Marra is the third daughter born to the King and Queen of the Harbor Kingdom. Side note, I liked how Kingfisher didn’t bother coming up with specific made up names and instead used identifying characteristics to label places, which adds to the fairytale element imho. Her tiny kingdom is sandwiched between the Northern Kingdom and the Southern Kingdom, each of which want to take over the Harbor Kingdom and have the resource of the harbor. Marra’s mother works a careful dance to keep harmony between the rival kingdoms and her own. An alliance is formed with the Northern Kingdom through the marriage of Marra’s oldest sister to the crown prince. A short few months later, the sister is dead and brought back to be interred in her home kingdom. Not long after, Marra’s middle sister, Conya, is wed to the prince and Marra is sent to live in a convent. For many years Marra is under the illusion that this was done to remove her from the political games of her mother. It is much later that she realizes the horrifying truth.
Conya becomes a shadow of herself. Constantly pregnant trying to produce a male heir and at the mercy of the prince. When Marra learns that he is abusive, she loses any semblance of calm and sets out to save her sister by any means necessary. Marra seeks the help of a dustwife, a magical woman who communes and cares for the dead in cemeteries. She is given three impossible tasks. Sew a cloak of nettles, create a dog made of bones, and catch a moonbeam in a jar. And thus begins Marra’s magical journey to save her sister. Along the way she gains several companions, a dustwife, a soldier, a fairy godmother, a magical chick, and a demon possessed chicken. She visits a Goblin Market and meets a Saint.

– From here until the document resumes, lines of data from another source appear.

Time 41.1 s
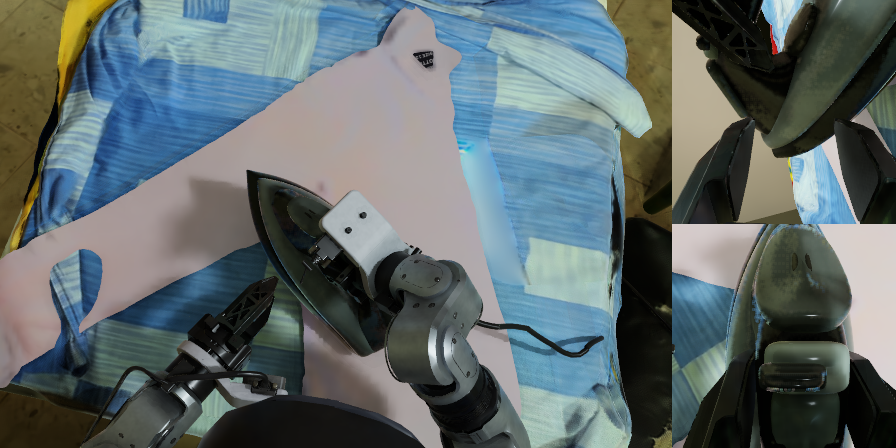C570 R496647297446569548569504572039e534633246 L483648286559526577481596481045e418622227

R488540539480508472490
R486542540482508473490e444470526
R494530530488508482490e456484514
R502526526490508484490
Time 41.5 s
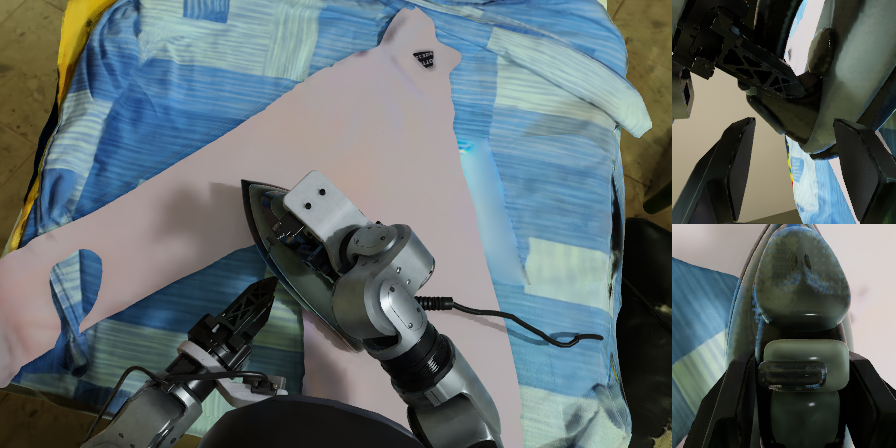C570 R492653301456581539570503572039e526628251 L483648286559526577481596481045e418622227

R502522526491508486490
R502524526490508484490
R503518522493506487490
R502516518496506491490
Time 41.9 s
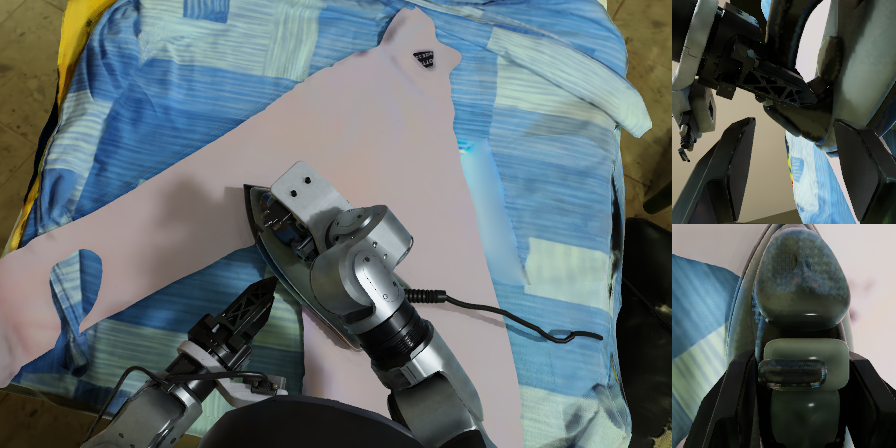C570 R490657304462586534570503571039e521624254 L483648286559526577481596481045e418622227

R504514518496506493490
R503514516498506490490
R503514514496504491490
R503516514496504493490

I unabashedly loved this book. With Nettle and Bone I read four, out of six, of this year’s Hugo nominees and though it is after the fact, I fully support Kingfisher taking home the prize. Nettle and Bone is the work of someone who clearly has a love for fairytales. She creates something both wholly original and comfortably familiar. I highly recommend Nettle and Bone to fans of fairytales, those who like females taking agency, and anyone that enjoys creative fantasy.